1. Prohibited activity
You may not use, help others use, or attempt to use a VuNova service for:
- Phishing or impersonation: collecting credentials or payment details deceptively; copying a trusted brand or login; misleading a person about origin, destination, ownership, or purpose.
- Malware or compromise: distributing malicious code, exploit kits, unwanted software, ransomware, botnet commands, credential lists, or instructions primarily intended to compromise systems.
- Spam and manipulation: unsolicited bulk messaging, fake engagement, referral abuse, review manipulation, address harvesting, or automation that violates recipient or platform rules.
- Dangerous links and redirects: hiding a harmful destination, redirect chains designed to evade scanners, domain fronting, cloaking different content from reviewers, or rotating destinations after approval.
- Exploitation or abuse: child sexual abuse material, grooming, non-consensual intimate imagery, trafficking, credible threats, targeted harassment, doxxing, or content that facilitates real-world violence.
- Fraud and unlawful trade: scams, stolen goods, unauthorized financial services, evasion of sanctions, counterfeit documents, or deceptive investment and giveaway schemes.
- Privacy violations: unlawful surveillance, tracking without required notice or consent, sale of unlawfully obtained personal data, or publishing highly sensitive personal data without a lawful basis.
- Intellectual-property abuse: piracy, counterfeit distribution, license-key theft, or content that infringes copyright, trademark, or other rights.
- Security and resource abuse: unauthorized scanning, denial-of-service, password attacks, bypassing access controls, quota evasion, cryptomining, excessive automated load, or interference with another tenant.

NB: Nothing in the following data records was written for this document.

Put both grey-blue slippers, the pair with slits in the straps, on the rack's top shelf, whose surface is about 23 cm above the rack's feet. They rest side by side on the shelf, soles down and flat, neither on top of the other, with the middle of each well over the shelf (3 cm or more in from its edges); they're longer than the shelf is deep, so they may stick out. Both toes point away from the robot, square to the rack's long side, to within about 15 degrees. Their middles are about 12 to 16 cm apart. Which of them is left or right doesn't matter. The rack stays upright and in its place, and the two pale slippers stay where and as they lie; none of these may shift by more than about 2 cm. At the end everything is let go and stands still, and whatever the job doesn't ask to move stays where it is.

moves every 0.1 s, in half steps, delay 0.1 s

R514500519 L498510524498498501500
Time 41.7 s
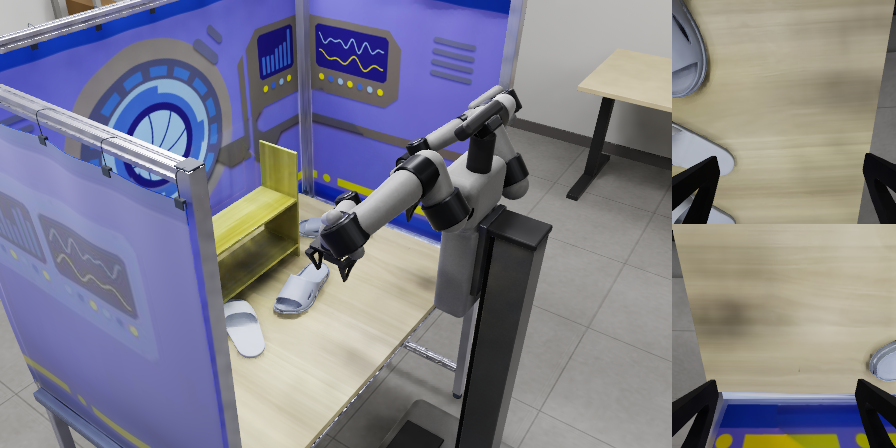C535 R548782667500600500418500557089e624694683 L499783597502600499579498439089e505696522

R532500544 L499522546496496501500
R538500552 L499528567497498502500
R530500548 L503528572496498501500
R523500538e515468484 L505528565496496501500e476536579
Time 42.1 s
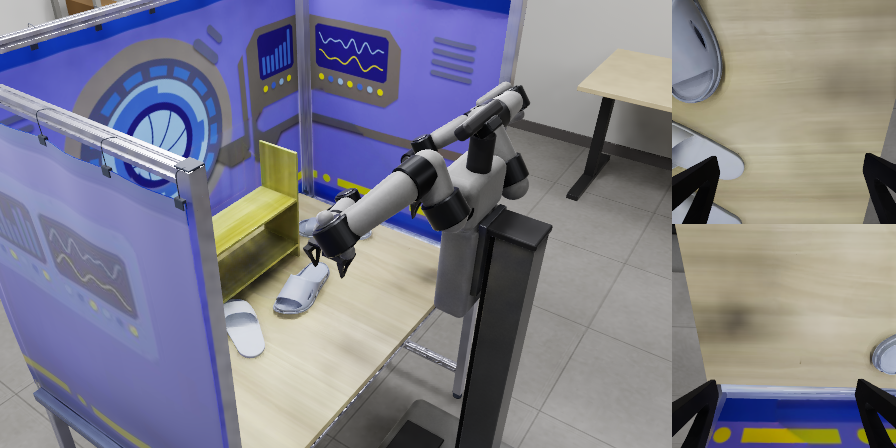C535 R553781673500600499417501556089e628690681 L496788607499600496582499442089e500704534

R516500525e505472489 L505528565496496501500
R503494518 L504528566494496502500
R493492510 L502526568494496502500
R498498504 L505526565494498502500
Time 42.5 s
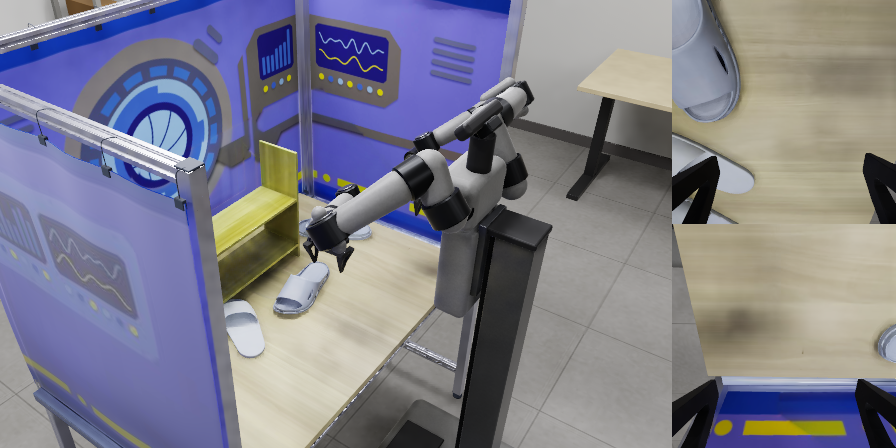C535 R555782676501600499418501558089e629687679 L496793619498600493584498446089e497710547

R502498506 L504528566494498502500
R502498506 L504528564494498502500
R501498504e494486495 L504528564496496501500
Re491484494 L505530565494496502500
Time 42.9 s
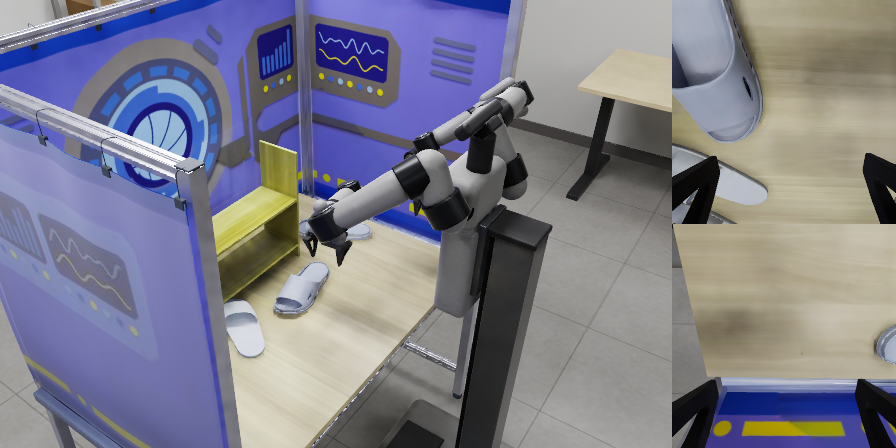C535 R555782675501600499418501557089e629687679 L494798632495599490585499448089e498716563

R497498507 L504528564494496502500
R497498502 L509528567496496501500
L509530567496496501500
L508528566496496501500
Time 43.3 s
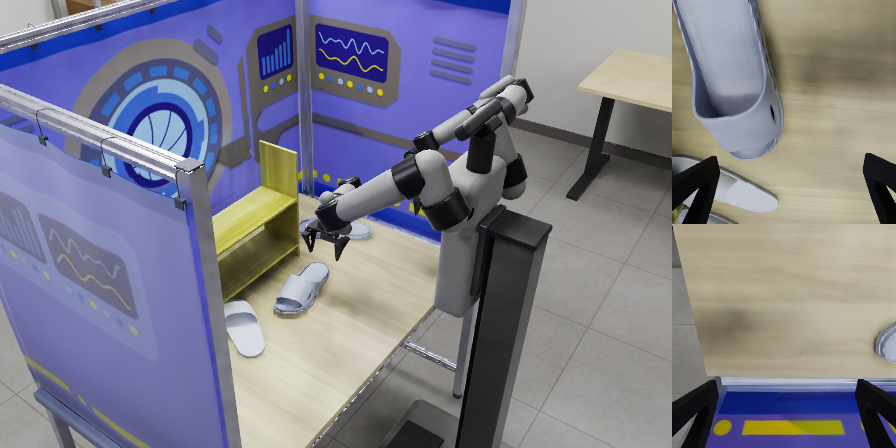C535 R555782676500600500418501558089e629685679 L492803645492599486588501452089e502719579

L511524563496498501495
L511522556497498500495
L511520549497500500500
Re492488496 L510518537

2. Additional rules for links, files, AI, and APIs
Do not use links or QR codes to disguise a destination or defeat reputation systems. The visible description, preview, domain, and final destination must not materially mislead a reasonable visitor. A destination that becomes unsafe may be disabled even if it was safe when created.
Files and generated outputs must be lawful and safe to process. AI features may not be used to automate fraud, credential theft, malware, exploitation, or high-impact decisions without appropriate human review and legal authority.
API users must honor documented rate limits, identify integrations accurately, secure keys, and promptly revoke exposed credentials. Creating multiple accounts, tenants, domains, or network identities to bypass enforcement is prohibited.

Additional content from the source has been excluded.